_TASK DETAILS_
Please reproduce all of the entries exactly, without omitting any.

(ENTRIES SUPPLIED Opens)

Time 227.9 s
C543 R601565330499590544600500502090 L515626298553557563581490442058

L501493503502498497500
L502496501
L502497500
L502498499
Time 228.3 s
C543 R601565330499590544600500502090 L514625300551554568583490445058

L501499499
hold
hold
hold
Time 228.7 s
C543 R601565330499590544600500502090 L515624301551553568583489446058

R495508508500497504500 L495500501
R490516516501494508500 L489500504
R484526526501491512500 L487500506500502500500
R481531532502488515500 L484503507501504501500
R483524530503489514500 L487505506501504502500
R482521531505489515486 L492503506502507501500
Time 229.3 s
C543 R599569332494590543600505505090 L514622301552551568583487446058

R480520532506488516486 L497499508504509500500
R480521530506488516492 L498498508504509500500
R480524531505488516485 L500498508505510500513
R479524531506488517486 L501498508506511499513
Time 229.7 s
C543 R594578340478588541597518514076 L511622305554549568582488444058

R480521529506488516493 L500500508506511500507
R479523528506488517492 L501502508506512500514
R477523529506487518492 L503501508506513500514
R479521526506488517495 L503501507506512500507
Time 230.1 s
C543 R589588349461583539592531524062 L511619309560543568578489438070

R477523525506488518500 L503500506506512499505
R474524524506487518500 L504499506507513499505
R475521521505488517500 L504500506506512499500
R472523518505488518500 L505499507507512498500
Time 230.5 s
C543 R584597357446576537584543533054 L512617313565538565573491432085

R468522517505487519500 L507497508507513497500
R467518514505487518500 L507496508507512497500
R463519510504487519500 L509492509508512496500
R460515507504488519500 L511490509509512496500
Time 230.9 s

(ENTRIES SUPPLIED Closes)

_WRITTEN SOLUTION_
Time 227.9 s
C543 R601565330499590544600500502090 L515626298553557563581490442058

L501493503502498497500
L502496501
L502497500
L502498499
Time 228.3 s
C543 R601565330499590544600500502090 L514625300551554568583490445058

L501499499
hold
hold
hold
Time 228.7 s
C543 R601565330499590544600500502090 L515624301551553568583489446058

R495508508500497504500 L495500501
R490516516501494508500 L489500504
R484526526501491512500 L487500506500502500500
R481531532502488515500 L484503507501504501500
R483524530503489514500 L487505506501504502500
R482521531505489515486 L492503506502507501500
Time 229.3 s
C543 R599569332494590543600505505090 L514622301552551568583487446058

R480520532506488516486 L497499508504509500500
R480521530506488516492 L498498508504509500500
R480524531505488516485 L500498508505510500513
R479524531506488517486 L501498508506511499513
Time 229.7 s
C543 R594578340478588541597518514076 L511622305554549568582488444058

R480521529506488516493 L500500508506511500507
R479523528506488517492 L501502508506512500514
R477523529506487518492 L503501508506513500514
R479521526506488517495 L503501507506512500507
Time 230.1 s
C543 R589588349461583539592531524062 L511619309560543568578489438070

R477523525506488518500 L503500506506512499505
R474524524506487518500 L504499506507513499505
R475521521505488517500 L504500506506512499500
R472523518505488518500 L505499507507512498500
Time 230.5 s
C543 R584597357446576537584543533054 L512617313565538565573491432085

R468522517505487519500 L507497508507513497500
R467518514505487518500 L507496508507512497500
R463519510504487519500 L509492509508512496500
R460515507504488519500 L511490509509512496500
Time 230.9 s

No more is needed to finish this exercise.